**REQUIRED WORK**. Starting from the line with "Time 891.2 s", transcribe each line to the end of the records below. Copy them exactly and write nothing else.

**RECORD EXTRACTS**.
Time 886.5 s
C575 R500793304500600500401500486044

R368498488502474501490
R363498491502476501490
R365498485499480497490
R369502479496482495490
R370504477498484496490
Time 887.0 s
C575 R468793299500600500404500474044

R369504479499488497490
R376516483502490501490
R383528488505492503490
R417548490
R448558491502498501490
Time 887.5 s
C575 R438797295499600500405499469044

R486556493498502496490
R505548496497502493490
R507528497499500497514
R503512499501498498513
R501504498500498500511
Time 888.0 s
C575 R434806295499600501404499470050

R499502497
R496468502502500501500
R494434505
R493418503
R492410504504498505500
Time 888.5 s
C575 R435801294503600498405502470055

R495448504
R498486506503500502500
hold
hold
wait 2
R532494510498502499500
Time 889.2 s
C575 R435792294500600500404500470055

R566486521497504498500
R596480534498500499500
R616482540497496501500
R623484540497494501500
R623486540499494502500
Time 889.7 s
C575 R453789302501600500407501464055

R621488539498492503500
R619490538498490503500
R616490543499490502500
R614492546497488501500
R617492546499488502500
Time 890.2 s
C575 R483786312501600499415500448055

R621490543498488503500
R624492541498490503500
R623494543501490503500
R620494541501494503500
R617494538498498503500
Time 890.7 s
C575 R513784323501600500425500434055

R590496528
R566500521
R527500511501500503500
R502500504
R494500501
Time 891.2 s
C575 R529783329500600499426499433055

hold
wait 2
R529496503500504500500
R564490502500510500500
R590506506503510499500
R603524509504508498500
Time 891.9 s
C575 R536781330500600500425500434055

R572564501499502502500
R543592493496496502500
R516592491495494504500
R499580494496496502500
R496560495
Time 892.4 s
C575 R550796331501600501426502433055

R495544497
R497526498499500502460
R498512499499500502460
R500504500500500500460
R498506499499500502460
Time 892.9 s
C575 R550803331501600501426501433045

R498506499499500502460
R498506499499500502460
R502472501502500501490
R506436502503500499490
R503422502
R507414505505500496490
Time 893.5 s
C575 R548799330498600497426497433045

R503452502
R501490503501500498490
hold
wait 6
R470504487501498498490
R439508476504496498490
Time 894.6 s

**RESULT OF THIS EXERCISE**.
Time 891.2 s
C575 R529783329500600499426499433055

hold
wait 2
R529496503500504500500
R564490502500510500500
R590506506503510499500
R603524509504508498500
Time 891.9 s
C575 R536781330500600500425500434055

R572564501499502502500
R543592493496496502500
R516592491495494504500
R499580494496496502500
R496560495
Time 892.4 s
C575 R550796331501600501426502433055

R495544497
R497526498499500502460
R498512499499500502460
R500504500500500500460
R498506499499500502460
Time 892.9 s
C575 R550803331501600501426501433045

R498506499499500502460
R498506499499500502460
R502472501502500501490
R506436502503500499490
R503422502
R507414505505500496490
Time 893.5 s
C575 R548799330498600497426497433045

R503452502
R501490503501500498490
hold
wait 6
R470504487501498498490
R439508476504496498490
Time 894.6 s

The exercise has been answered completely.